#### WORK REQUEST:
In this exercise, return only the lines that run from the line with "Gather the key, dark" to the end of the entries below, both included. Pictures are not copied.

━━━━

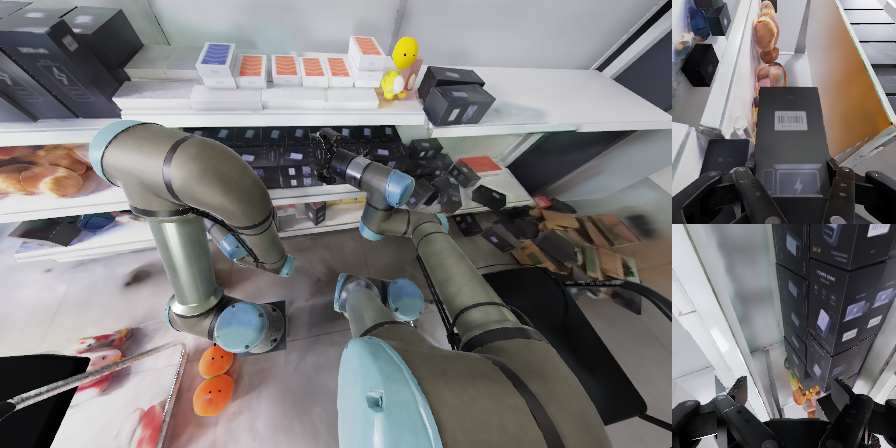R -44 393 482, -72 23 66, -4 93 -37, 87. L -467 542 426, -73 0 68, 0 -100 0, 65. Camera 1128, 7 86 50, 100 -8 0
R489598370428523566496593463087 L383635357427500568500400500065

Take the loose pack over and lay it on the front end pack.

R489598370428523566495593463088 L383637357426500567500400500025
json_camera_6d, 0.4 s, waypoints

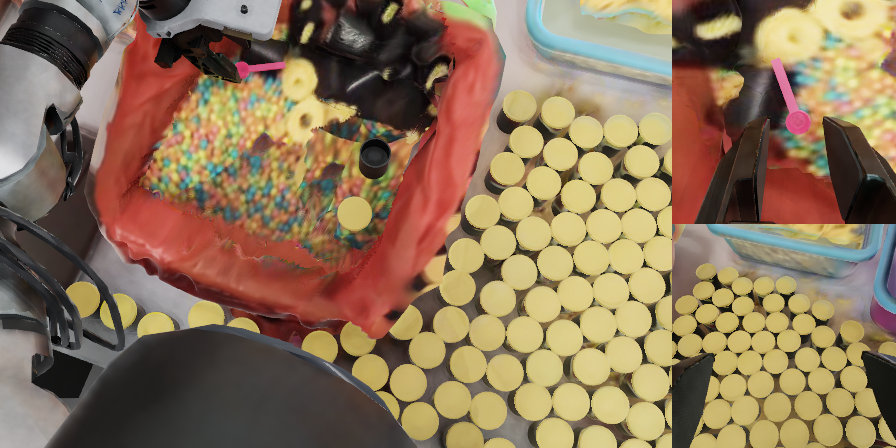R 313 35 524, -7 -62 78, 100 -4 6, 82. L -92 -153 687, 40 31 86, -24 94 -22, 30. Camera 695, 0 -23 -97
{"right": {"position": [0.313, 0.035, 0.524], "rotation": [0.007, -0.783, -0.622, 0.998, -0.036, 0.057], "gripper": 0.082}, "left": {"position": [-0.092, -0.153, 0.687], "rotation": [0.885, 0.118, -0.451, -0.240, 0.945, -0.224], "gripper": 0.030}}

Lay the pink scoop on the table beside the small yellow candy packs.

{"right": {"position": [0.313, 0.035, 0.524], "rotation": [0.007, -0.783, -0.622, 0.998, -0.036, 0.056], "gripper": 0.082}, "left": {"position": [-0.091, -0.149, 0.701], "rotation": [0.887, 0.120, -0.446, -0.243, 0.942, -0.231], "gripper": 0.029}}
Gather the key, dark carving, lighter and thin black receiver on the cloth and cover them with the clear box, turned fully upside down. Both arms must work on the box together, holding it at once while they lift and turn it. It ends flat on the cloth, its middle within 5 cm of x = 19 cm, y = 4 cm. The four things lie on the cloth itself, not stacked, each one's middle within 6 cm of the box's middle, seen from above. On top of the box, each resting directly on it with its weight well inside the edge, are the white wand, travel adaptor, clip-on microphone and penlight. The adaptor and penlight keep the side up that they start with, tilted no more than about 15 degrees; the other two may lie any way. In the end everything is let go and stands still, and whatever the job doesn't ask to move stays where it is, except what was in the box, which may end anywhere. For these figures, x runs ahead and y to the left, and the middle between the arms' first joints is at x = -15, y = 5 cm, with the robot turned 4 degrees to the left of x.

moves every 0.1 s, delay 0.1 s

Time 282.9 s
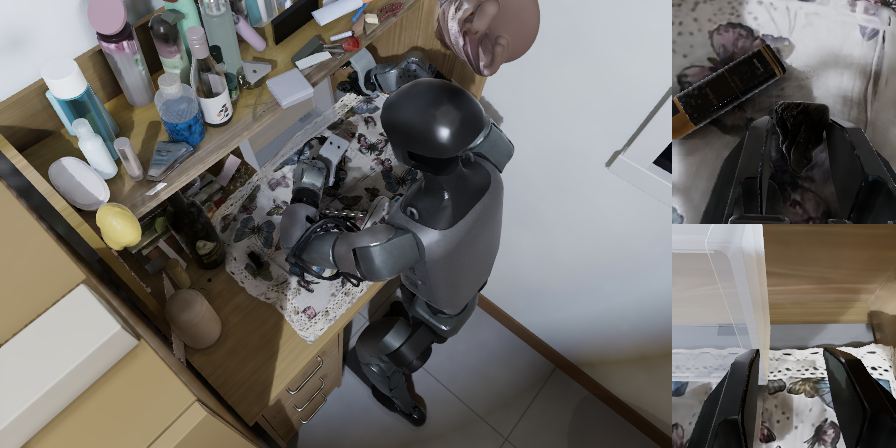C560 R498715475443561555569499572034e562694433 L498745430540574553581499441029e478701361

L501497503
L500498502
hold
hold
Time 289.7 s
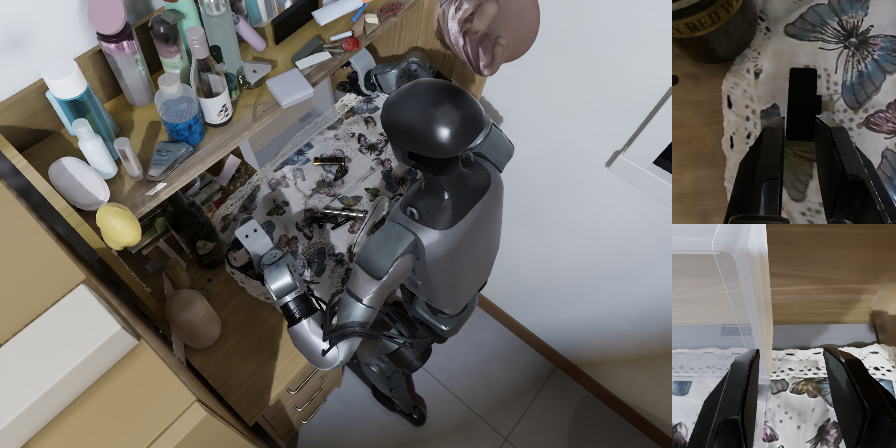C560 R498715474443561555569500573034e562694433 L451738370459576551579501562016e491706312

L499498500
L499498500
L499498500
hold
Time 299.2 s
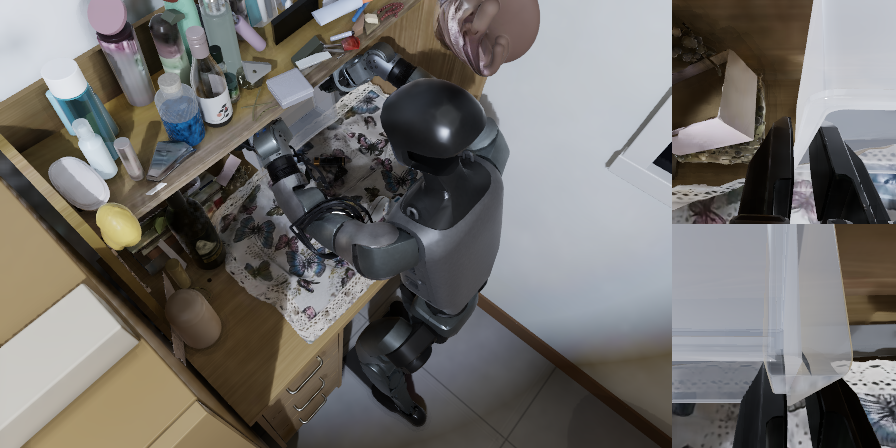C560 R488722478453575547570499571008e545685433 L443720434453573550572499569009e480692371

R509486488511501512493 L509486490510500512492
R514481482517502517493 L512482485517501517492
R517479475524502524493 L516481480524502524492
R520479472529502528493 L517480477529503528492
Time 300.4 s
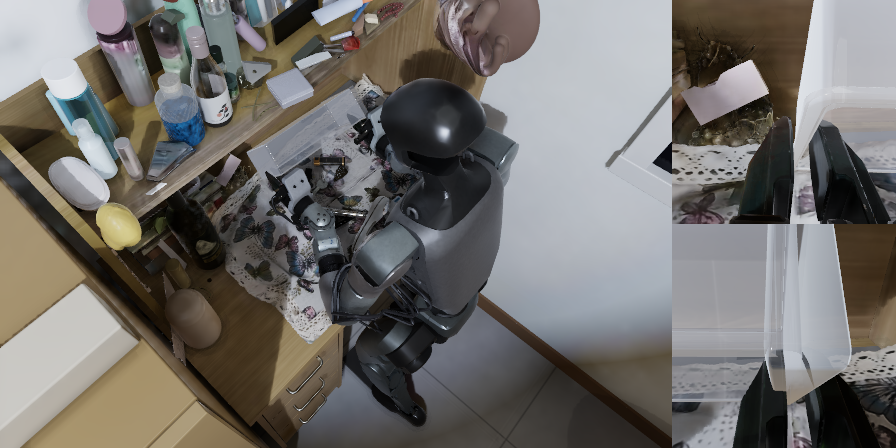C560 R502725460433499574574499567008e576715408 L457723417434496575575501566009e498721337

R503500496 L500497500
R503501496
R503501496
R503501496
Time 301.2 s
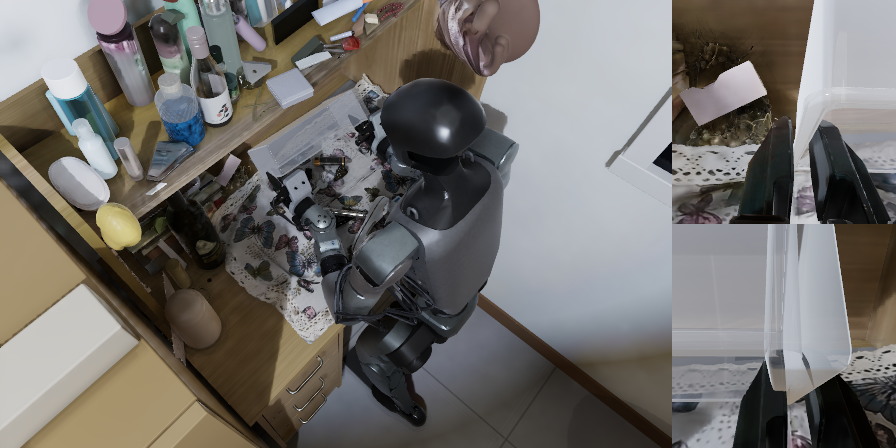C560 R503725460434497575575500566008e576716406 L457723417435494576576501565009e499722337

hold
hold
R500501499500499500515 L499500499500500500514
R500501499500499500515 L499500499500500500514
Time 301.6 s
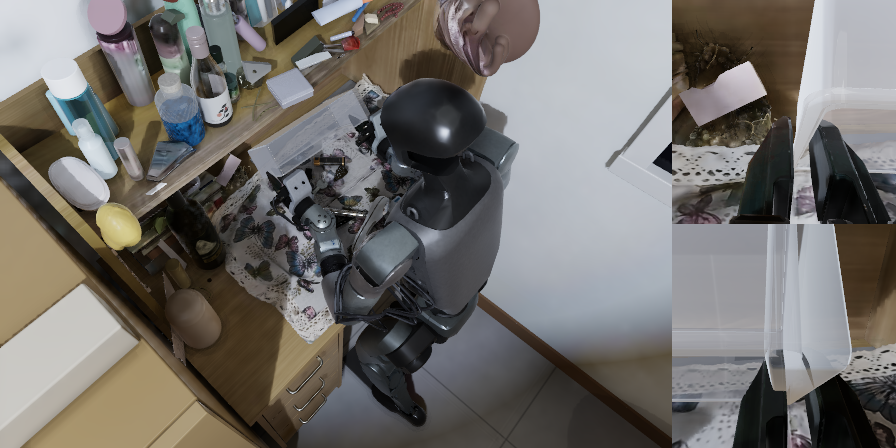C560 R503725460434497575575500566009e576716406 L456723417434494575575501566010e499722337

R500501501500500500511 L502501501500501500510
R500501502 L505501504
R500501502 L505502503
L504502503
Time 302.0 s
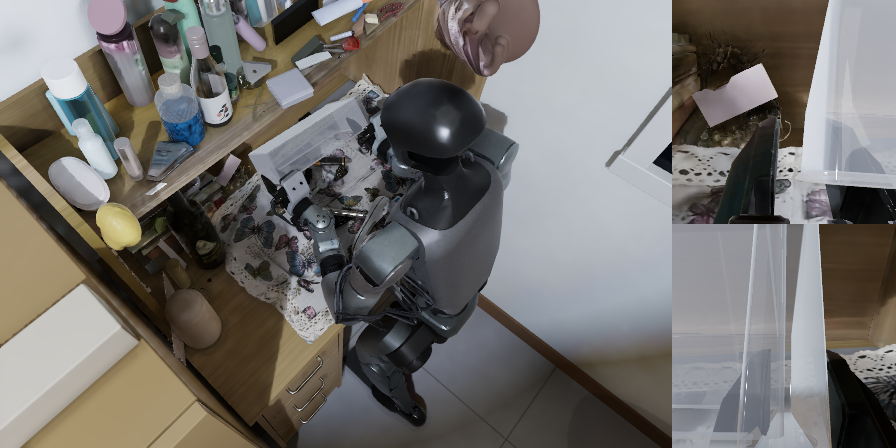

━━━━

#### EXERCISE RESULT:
Gather the key, dark carving, lighter and thin black receiver on the cloth and cover them with the clear box, turned fully upside down. Both arms must work on the box together, holding it at once while they lift and turn it. It ends flat on the cloth, its middle within 5 cm of x = 19 cm, y = 4 cm. The four things lie on the cloth itself, not stacked, each one's middle within 6 cm of the box's middle, seen from above. On top of the box, each resting directly on it with its weight well inside the edge, are the white wand, travel adaptor, clip-on microphone and penlight. The adaptor and penlight keep the side up that they start with, tilted no more than about 15 degrees; the other two may lie any way. In the end everything is let go and stands still, and whatever the job doesn't ask to move stays where it is, except what was in the box, which may end anywhere. For these figures, x runs ahead and y to the left, and the middle between the arms' first joints is at x = -15, y = 5 cm, with the robot turned 4 degrees to the left of x.

moves every 0.1 s, delay 0.1 s

Time 282.9 s
C560 R498715475443561555569499572034e562694433 L498745430540574553581499441029e478701361

L501497503
L500498502
hold
hold
Time 289.7 s
C560 R498715474443561555569500573034e562694433 L451738370459576551579501562016e491706312

L499498500
L499498500
L499498500
hold
Time 299.2 s
C560 R488722478453575547570499571008e545685433 L443720434453573550572499569009e480692371

R509486488511501512493 L509486490510500512492
R514481482517502517493 L512482485517501517492
R517479475524502524493 L516481480524502524492
R520479472529502528493 L517480477529503528492
Time 300.4 s
C560 R502725460433499574574499567008e576715408 L457723417434496575575501566009e498721337

R503500496 L500497500
R503501496
R503501496
R503501496
Time 301.2 s
C560 R503725460434497575575500566008e576716406 L457723417435494576576501565009e499722337

hold
hold
R500501499500499500515 L499500499500500500514
R500501499500499500515 L499500499500500500514
Time 301.6 s
C560 R503725460434497575575500566009e576716406 L456723417434494575575501566010e499722337

R500501501500500500511 L502501501500501500510
R500501502 L505501504
R500501502 L505502503
L504502503
Time 302.0 s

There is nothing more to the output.